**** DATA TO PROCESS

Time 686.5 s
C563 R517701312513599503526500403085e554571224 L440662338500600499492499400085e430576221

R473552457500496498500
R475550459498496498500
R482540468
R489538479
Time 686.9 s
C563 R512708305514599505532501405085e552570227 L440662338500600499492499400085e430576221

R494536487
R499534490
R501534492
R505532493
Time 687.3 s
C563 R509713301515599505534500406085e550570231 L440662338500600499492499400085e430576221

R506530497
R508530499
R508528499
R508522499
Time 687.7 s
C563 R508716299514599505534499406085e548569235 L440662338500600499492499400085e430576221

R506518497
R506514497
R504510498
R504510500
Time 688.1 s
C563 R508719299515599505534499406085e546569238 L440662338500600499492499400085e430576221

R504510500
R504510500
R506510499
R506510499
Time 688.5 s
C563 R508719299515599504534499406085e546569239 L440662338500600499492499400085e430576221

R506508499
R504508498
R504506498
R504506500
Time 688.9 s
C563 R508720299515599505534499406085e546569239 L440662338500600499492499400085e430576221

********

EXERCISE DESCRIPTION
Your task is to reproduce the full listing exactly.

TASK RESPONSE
Time 686.5 s
C563 R517701312513599503526500403085e554571224 L440662338500600499492499400085e430576221

R473552457500496498500
R475550459498496498500
R482540468
R489538479
Time 686.9 s
C563 R512708305514599505532501405085e552570227 L440662338500600499492499400085e430576221

R494536487
R499534490
R501534492
R505532493
Time 687.3 s
C563 R509713301515599505534500406085e550570231 L440662338500600499492499400085e430576221

R506530497
R508530499
R508528499
R508522499
Time 687.7 s
C563 R508716299514599505534499406085e548569235 L440662338500600499492499400085e430576221

R506518497
R506514497
R504510498
R504510500
Time 688.1 s
C563 R508719299515599505534499406085e546569238 L440662338500600499492499400085e430576221

R504510500
R504510500
R506510499
R506510499
Time 688.5 s
C563 R508719299515599504534499406085e546569239 L440662338500600499492499400085e430576221

R506508499
R504508498
R504506498
R504506500
Time 688.9 s
C563 R508720299515599505534499406085e546569239 L440662338500600499492499400085e430576221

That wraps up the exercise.